Thursday. 2.26.09 11:08 pm
I'll come get you.

Smiling.

Normally, I don't partake much in community events, but this time I felt I had to, because...well, mostly because Ikimishokie made me do it. But also because I like favicons. Yupyup.

Today I was outside with my dog, when I remembered a similar scene when I was little. Apparently it was the first time I'd noticed a grey sky (full of storm clouds). I was playing on my neighbor's trampoline, and I looked up. The sky was luminous, but it was all diffused. The light was silver, and I never thought that it could ALL be clouds.

I was looking at it, and suddenly the impression of a vast bowl placed upside down over the world hit me. I ran inside the house yelling because I thought the world was about to end.

I miss going out on my roof. When I get a house, I'll be sure the it has easy roof access, especially through a window.

Did you know that I'm not bulletproof? I mean, we all know I get sad and mopey, angry, frustrated, excited, paranoid, etc...but did you know I actually get hurt? Usually I don't let things get to me. They roll off my skin. People say lots of things, and they rarely intentionally mean to hurt someone. Sometimes people are just careless, and I can't let that bother me.

But, of course, there are those who really get to me. They don't just make me indignant about being impolite. They hurt me. They're sarcastic, or sometimes they do something with just the intention to cause pain. It's a form of self defense, presumable, but that's not completely true because there are many other ways of resolving things. And the more frank I'm being, the more it hurts, because it always cuts deeper when you're opening some insecurity or just being real with someone.

We had basketball practice late, tonight. Not only that, but we had it in another church's gym...the same church we play against this Saturday.

A few people couldn't make it, so we played four on four most of the time. The first game, my team lost, but then we won.

I am so physically exhausted I could hardly put my towel on the rack after my shower. And it's great. I'm used to being tired or sleepy, but now my body aches and I feel good. It's a nice difference.

I just finished 1984. I can't decide what the story is actually ABOUT. I loved it, but I hated the ending. No hope at all. Bummer. It makes sense, but it would have been pretty easy for the author to change or add to the ending. Ah, well. Point is, the whole "doublethink" thing that Zanzibar was talking about earlier is a scary idea. And it's scary when I realize that I do it, too. Everybody does. It goes against the very laws of nature, seemingly, but for all we know it could be applicable.

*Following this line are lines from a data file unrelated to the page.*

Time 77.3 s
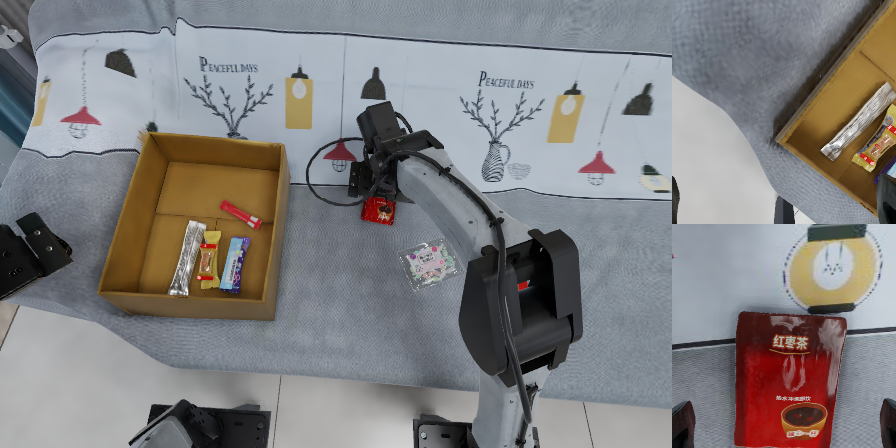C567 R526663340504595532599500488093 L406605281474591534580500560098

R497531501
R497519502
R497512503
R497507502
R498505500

I don't agree with the ideas of the Party, but their plan definitely seems infallible. And half the time, they aren't even aware of any ulterior motives that they have. Weird, huh?

I need to stop reading during physics. I've missed the lesson on work and power. The theory is simple, but the formulas aren't fun. I'm starting to lose track of my newton meters and my force units.

If you integrate acceleration, you get velocity. If you integrate velocity, you get position. But what do you get if you integrate position? Meter seconds?

EDIT:

I want a tattoo. I don't know where. Probably somewhere usually out of sight. But I know what. Just a word. Theme of my life, you know.